Alpine forgot all about the presentation due in Ethics 101 in two hours. He had a conglomeration of photos on his computer. A mix of people, places, and things, nouns he could mash together like words to spew out in front of a PowerPoint that would make him sound like he’d been up all night preparing the thing.
That was his hope.
His mother had always said he had the gift of horseshit. She had bragged on his ability to preach off the cuff in church, toast his friends or family, or make up a story of some kind or other to fit any occasion. He’d been half awake through most of the classes Dr. Shoenbaum had led, taken halfway decent notes, he could make up something. He was sure of it.
Alpine launched himself into his last minute, if halfassed and overconfident approach to presentation creation for Ethics 101. He needed five minutes so he chose ten poignant pictures of people and animals from his camera roll. Alpine checked his notes to stay on topic, and began to weave his words through the pictures, and create connection slides. He even made a flow chart and a bar graph. Alpine was full of himself. His mother was right when she said he had the gift of horseshit.
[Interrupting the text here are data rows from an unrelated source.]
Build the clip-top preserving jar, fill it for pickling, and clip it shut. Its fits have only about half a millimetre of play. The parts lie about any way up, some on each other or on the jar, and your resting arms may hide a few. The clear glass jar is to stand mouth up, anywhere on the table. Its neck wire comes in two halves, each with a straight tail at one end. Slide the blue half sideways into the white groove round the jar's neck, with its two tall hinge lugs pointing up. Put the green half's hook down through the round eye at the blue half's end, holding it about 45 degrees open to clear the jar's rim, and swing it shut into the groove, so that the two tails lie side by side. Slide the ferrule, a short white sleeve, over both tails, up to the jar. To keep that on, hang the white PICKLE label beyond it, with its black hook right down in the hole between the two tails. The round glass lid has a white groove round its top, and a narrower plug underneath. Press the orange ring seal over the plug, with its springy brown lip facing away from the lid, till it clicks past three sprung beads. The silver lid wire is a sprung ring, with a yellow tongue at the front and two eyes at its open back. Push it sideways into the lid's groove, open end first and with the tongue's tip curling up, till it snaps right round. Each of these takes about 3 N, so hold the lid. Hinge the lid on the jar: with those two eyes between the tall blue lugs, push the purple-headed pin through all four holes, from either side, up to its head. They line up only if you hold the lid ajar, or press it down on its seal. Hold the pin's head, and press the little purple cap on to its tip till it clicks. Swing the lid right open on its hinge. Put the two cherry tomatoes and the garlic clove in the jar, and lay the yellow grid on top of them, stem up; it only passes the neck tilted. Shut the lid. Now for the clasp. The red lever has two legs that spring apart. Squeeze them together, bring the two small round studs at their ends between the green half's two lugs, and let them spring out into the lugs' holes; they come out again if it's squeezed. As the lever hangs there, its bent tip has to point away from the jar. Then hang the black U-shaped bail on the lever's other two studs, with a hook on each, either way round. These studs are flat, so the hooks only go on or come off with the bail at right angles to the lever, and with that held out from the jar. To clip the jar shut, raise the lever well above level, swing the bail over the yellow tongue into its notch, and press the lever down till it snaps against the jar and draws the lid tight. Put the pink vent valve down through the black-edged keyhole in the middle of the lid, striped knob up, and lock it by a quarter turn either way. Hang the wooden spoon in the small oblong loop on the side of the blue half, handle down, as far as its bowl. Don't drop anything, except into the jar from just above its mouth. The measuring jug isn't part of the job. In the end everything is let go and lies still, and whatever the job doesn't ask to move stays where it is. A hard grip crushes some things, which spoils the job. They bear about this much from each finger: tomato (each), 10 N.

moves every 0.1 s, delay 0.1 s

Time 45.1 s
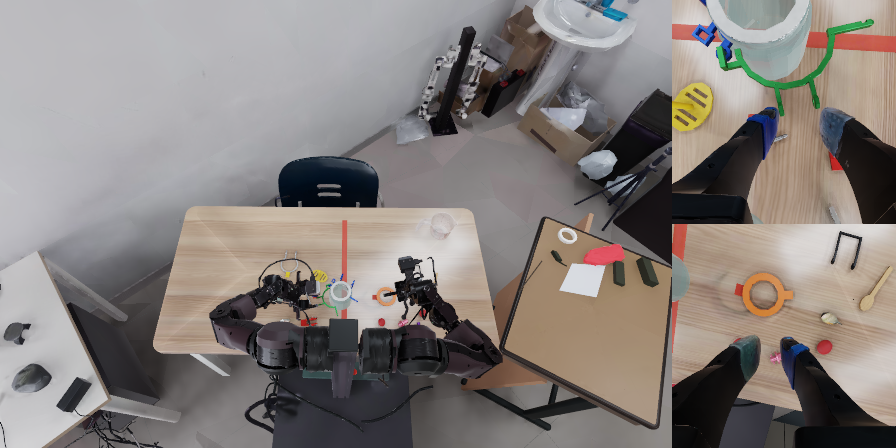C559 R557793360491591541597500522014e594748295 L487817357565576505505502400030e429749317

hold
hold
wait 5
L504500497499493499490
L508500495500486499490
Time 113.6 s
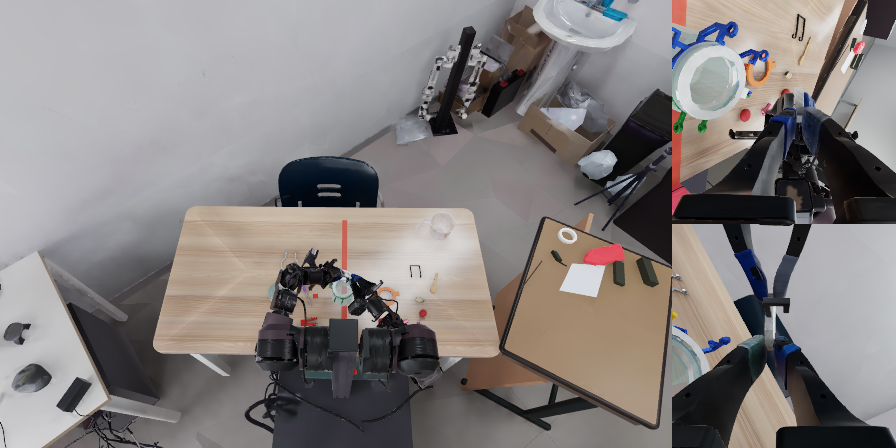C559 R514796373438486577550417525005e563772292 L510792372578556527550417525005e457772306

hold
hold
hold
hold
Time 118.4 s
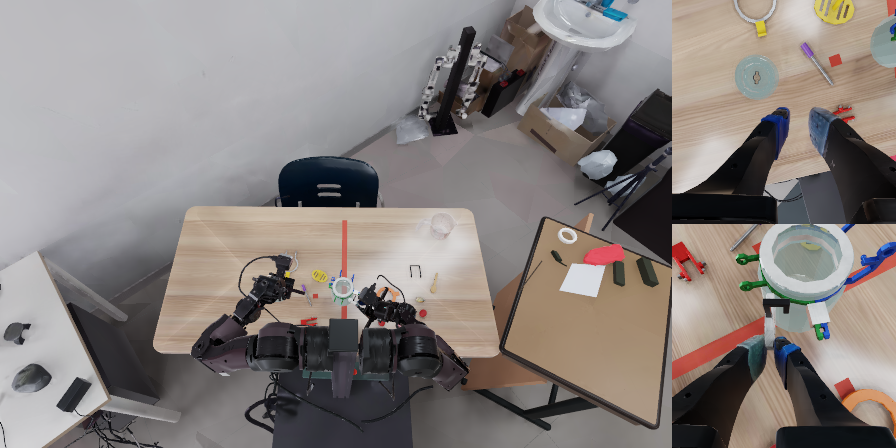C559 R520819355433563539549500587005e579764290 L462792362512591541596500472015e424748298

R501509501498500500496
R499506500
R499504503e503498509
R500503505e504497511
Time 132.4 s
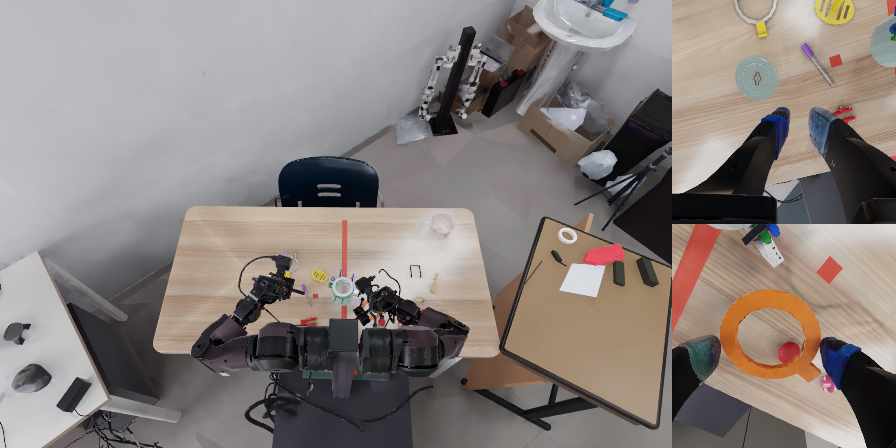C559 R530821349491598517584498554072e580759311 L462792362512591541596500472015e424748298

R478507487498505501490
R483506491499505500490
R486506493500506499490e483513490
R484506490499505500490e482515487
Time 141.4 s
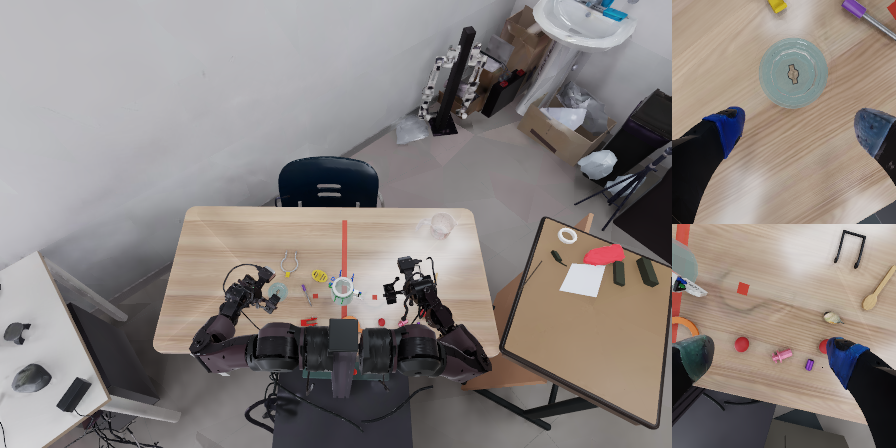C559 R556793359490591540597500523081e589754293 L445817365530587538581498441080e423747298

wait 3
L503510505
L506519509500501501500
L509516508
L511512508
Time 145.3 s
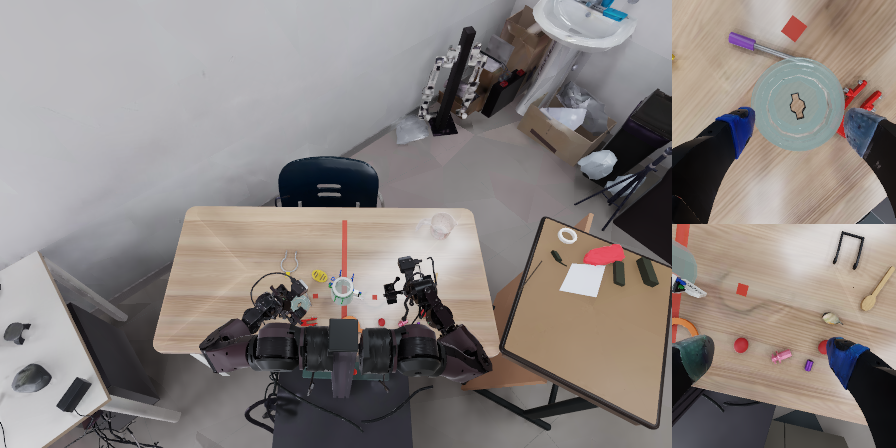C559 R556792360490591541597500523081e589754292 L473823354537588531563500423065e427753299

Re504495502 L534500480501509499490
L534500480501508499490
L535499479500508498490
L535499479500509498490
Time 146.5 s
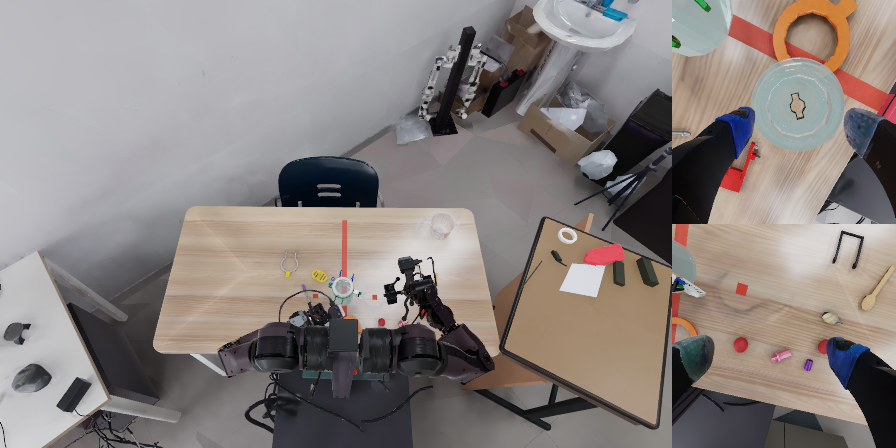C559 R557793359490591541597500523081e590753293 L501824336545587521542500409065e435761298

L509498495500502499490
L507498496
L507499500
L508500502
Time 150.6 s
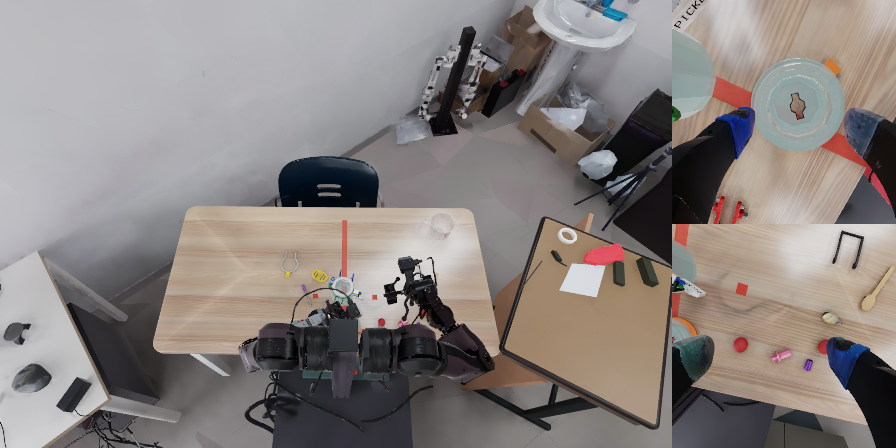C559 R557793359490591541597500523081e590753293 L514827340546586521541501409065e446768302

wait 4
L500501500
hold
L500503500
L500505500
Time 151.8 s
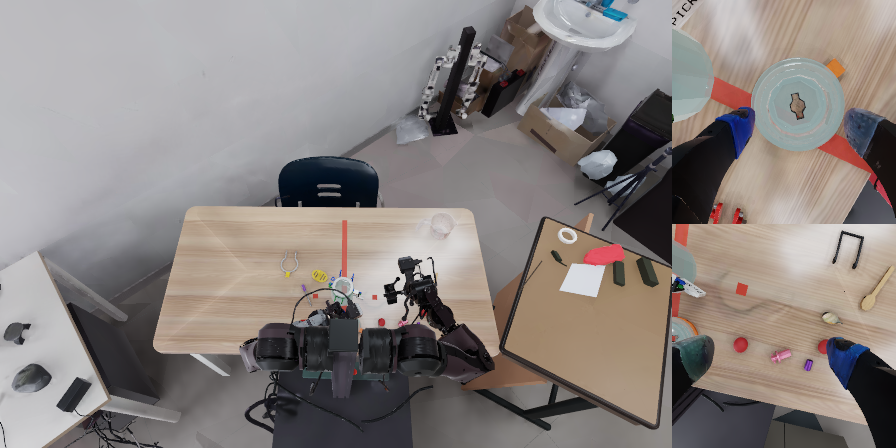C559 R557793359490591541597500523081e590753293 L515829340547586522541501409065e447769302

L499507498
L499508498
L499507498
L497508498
He was a born con artist.
The presentation was beautiful. It ranged from a bridge in the mountains, to happy children, to cats. It questioned man’s responsibilities to the earth as well as to his fellow man, it even broached the question of euthanasia. Like any good presentation, it left the audience with more questions than answers. Alpine had a quick, if chaotic mind. He pulled off his presentation with aplomb. Dr. Soenbaum was pleased.
Alpine learned two things from Ethics 101. One, that either people didn’t expect as much from him as he thought they did or that their standards were lower than he expected. His halfassed approach to life seemed to work just fine. And two, his mother’s declaration that his gift of horseshit would carry him far.